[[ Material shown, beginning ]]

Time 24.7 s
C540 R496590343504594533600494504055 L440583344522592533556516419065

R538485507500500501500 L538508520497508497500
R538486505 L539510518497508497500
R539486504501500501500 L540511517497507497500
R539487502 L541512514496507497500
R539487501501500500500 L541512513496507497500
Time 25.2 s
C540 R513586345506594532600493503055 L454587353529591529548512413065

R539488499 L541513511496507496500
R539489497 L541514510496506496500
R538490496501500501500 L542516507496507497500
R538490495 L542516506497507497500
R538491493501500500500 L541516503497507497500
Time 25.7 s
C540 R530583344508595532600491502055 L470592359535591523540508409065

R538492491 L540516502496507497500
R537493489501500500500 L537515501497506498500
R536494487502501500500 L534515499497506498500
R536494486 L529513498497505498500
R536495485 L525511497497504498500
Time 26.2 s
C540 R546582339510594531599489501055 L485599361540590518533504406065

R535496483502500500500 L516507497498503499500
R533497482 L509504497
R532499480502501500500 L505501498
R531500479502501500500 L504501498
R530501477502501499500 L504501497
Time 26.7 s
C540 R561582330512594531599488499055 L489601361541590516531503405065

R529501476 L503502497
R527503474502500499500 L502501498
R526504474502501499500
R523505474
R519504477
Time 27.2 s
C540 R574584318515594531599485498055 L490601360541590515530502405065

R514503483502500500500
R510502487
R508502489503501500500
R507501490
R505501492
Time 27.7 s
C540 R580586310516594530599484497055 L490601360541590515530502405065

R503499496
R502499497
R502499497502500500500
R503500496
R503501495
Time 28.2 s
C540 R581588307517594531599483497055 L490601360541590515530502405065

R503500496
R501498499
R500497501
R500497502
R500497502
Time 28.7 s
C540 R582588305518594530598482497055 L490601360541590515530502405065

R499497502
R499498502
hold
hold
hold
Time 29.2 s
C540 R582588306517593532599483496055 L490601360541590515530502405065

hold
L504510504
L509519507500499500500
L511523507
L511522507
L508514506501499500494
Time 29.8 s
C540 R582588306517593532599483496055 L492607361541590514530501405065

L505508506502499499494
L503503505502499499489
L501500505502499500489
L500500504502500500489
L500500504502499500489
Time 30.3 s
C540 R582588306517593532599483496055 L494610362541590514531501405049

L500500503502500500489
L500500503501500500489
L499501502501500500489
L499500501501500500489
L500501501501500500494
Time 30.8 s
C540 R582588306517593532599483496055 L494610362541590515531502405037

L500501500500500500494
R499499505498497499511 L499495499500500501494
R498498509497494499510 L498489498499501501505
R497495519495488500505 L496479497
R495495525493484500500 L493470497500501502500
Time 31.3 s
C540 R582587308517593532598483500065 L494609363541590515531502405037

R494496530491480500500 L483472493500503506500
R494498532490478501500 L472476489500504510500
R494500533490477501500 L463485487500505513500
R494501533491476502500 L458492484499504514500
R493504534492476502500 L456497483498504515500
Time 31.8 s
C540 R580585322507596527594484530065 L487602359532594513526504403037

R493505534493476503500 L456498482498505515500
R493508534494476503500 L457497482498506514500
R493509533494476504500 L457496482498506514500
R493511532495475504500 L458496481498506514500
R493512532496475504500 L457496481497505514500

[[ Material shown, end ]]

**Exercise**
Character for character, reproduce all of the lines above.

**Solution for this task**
Time 24.7 s
C540 R496590343504594533600494504055 L440583344522592533556516419065

R538485507500500501500 L538508520497508497500
R538486505 L539510518497508497500
R539486504501500501500 L540511517497507497500
R539487502 L541512514496507497500
R539487501501500500500 L541512513496507497500
Time 25.2 s
C540 R513586345506594532600493503055 L454587353529591529548512413065

R539488499 L541513511496507496500
R539489497 L541514510496506496500
R538490496501500501500 L542516507496507497500
R538490495 L542516506497507497500
R538491493501500500500 L541516503497507497500
Time 25.7 s
C540 R530583344508595532600491502055 L470592359535591523540508409065

R538492491 L540516502496507497500
R537493489501500500500 L537515501497506498500
R536494487502501500500 L534515499497506498500
R536494486 L529513498497505498500
R536495485 L525511497497504498500
Time 26.2 s
C540 R546582339510594531599489501055 L485599361540590518533504406065

R535496483502500500500 L516507497498503499500
R533497482 L509504497
R532499480502501500500 L505501498
R531500479502501500500 L504501498
R530501477502501499500 L504501497
Time 26.7 s
C540 R561582330512594531599488499055 L489601361541590516531503405065

R529501476 L503502497
R527503474502500499500 L502501498
R526504474502501499500
R523505474
R519504477
Time 27.2 s
C540 R574584318515594531599485498055 L490601360541590515530502405065

R514503483502500500500
R510502487
R508502489503501500500
R507501490
R505501492
Time 27.7 s
C540 R580586310516594530599484497055 L490601360541590515530502405065

R503499496
R502499497
R502499497502500500500
R503500496
R503501495
Time 28.2 s
C540 R581588307517594531599483497055 L490601360541590515530502405065

R503500496
R501498499
R500497501
R500497502
R500497502
Time 28.7 s
C540 R582588305518594530598482497055 L490601360541590515530502405065

R499497502
R499498502
hold
hold
hold
Time 29.2 s
C540 R582588306517593532599483496055 L490601360541590515530502405065

hold
L504510504
L509519507500499500500
L511523507
L511522507
L508514506501499500494
Time 29.8 s
C540 R582588306517593532599483496055 L492607361541590514530501405065

L505508506502499499494
L503503505502499499489
L501500505502499500489
L500500504502500500489
L500500504502499500489
Time 30.3 s
C540 R582588306517593532599483496055 L494610362541590514531501405049

L500500503502500500489
L500500503501500500489
L499501502501500500489
L499500501501500500489
L500501501501500500494
Time 30.8 s
C540 R582588306517593532599483496055 L494610362541590515531502405037

L500501500500500500494
R499499505498497499511 L499495499500500501494
R498498509497494499510 L498489498499501501505
R497495519495488500505 L496479497
R495495525493484500500 L493470497500501502500
Time 31.3 s
C540 R582587308517593532598483500065 L494609363541590515531502405037

R494496530491480500500 L483472493500503506500
R494498532490478501500 L472476489500504510500
R494500533490477501500 L463485487500505513500
R494501533491476502500 L458492484499504514500
R493504534492476502500 L456497483498504515500
Time 31.8 s
C540 R580585322507596527594484530065 L487602359532594513526504403037

R493505534493476503500 L456498482498505515500
R493508534494476503500 L457497482498506514500
R493509533494476504500 L457496482498506514500
R493511532495475504500 L458496481498506514500
R493512532496475504500 L457496481497505514500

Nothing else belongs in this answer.